Posted July. 07, 2007 03:04,   


With the influences of China’s feudal states growing, Cao Cao, a Chinese reformist of his day, tried to consolidate the Chinese central government’s rule over the parts of China to secure the safety of the imperial family of the Western Han Dynasty. Then-prosecutor general Cao came up with a plan called “Sakbeon” that urged Emperor Jing to downsize the jurisdictions controlled by his feudal lords.

Wonang, who served as prime minister of Wu, one of the feudal states, came forward and opposed the plan, saying, “Wu and Chu have no strength to rise in insurrection.” But Cao pushed for “Sakbeon” anyway, which prompted rebellions that historians call the “Rebellion of the Seven States.” Beleaguered Emperor Jing put Cao Cao to death at the urgent request of Wonang, who said, “You can suppress the rebellions by killing Cao and return the forfeited land to feudal lords.”

This story doesn’t say outright who was a villainous retainer and who was a loyal vassal. There was no denying that Cao had integrity, and was righteous. What about Wonang? He was also a man of high virtue and integrity. So why did Cao alone die a violent death? For all his knowledge and abilities, he was very opinionated and was not considerate of others. The father of Cao asked his son to withdraw “Sakbeon” to avoid the downfall of his family. When Cao rebuffed his request, he poisoned himself. Cao thought only about “what to do,” but didn’t know “how to do it.”

Yi Zhongtian, a professor at Xiamen University, is taking the lead in popularizing history through the program, “Lectures on the Records of the Chu and Han Dynasties” on CCTV (China Central Television). He explores in detail the actions of heroes and crafty men in difficult times by delving into decisive moments that led to upheavals in China’s history.

His analysis is clear as well as acrid. Though we are accustomed to versions of Chinese history that divide heroes from villainous retainers, he is dead set against the dichotomy. He elucidates that history is not a struggle between good and evil but one between force and force, and between policy and policy. And he reveals the truth hiding behind those struggles.

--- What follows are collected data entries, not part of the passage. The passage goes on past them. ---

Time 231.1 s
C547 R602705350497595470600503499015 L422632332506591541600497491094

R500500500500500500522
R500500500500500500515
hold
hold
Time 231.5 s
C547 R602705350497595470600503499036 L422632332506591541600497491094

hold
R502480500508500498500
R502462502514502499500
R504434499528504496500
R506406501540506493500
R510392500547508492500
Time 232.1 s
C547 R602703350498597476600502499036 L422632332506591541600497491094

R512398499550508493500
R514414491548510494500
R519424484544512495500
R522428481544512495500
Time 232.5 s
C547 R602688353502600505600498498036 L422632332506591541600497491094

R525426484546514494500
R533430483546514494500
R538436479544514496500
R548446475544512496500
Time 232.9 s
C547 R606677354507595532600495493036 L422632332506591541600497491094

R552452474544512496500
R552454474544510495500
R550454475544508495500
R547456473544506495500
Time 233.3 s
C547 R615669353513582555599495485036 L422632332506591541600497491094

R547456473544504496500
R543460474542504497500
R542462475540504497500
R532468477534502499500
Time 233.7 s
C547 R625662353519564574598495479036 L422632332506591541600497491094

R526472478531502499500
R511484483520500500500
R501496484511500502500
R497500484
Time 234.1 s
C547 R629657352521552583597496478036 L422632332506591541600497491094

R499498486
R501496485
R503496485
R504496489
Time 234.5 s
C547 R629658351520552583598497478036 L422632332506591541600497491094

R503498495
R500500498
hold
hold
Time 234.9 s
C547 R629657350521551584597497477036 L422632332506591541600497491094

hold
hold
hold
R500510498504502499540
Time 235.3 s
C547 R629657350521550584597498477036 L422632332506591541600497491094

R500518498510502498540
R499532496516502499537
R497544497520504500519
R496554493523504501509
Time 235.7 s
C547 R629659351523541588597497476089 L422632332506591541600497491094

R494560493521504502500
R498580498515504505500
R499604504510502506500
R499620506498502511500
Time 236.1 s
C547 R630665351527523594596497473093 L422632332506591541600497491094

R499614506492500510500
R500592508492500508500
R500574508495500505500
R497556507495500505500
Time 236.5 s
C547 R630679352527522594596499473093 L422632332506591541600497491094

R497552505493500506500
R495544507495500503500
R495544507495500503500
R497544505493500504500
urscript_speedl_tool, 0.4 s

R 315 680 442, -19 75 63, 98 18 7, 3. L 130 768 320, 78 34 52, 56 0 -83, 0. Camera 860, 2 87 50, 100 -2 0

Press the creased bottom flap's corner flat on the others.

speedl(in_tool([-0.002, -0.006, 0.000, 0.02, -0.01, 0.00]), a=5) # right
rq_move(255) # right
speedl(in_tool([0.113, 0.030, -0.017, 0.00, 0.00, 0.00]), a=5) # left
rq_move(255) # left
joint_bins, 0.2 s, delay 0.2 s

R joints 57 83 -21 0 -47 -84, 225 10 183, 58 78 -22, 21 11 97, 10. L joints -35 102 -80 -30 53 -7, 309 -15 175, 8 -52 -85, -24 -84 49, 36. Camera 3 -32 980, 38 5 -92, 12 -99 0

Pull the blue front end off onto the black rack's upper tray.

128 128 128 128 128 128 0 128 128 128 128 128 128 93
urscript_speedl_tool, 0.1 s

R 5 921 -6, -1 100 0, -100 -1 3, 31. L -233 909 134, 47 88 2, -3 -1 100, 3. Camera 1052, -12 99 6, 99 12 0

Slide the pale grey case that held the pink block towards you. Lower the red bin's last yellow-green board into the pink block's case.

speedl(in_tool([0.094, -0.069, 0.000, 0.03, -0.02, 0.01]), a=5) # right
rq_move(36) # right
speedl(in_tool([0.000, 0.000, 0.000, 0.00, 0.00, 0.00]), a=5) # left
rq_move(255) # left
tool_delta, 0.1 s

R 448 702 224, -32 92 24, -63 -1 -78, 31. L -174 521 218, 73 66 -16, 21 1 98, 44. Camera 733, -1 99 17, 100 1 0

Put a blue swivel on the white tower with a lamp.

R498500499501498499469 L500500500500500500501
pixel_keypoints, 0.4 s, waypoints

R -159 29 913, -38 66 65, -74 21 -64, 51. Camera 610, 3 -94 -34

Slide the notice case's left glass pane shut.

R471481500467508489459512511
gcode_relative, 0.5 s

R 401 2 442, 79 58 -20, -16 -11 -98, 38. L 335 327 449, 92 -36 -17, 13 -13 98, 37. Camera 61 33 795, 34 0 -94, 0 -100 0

The same goes with the failure of Wang An-shi, who advocated “Heenyeongbeonbeop,” a military build-up in the Song Dynasty. Though he proposed several reform measures that were badly needed at the time, he failed to implement them. The failure was attributed not only to opposition from fellow vassals, but also the corruption rampant in the dynasty. Corrupt officials exploited his reform measures for the sake of their personal interests. The enthusiastic and smart reformist was not fully aware of what was going on in reality. Though he was a man of morality, unfortunately, the success of reform has no bearing on morality.

Officials of the Qing Dynasty who participated in the Opium War reported false information to the emperor. Even though they suffered a crushing defeat, they said to the emperor that they had gained a victory. They did so because a report of a defeat by Britain, whom they called island savages, meant death. They were addicted to the opium of false reporting in order to spare their lives.

It’s not easy to encounter a book that reads so well that one reads all it at one sitting. It’s all the more so when it comes to a translated book on humanities. But this book, “Lectures on Records of the Chu and Han Dynasties,” is so attractive that readers will be instantly engrossed in spite of themselves.

The book is a must for aspiring politicians, CEOs, and ambitious people who want to be leaders. When they finish reading it, they will find themselves thinking that the nation is also suffering from a lack of “how” and an excess of “what.”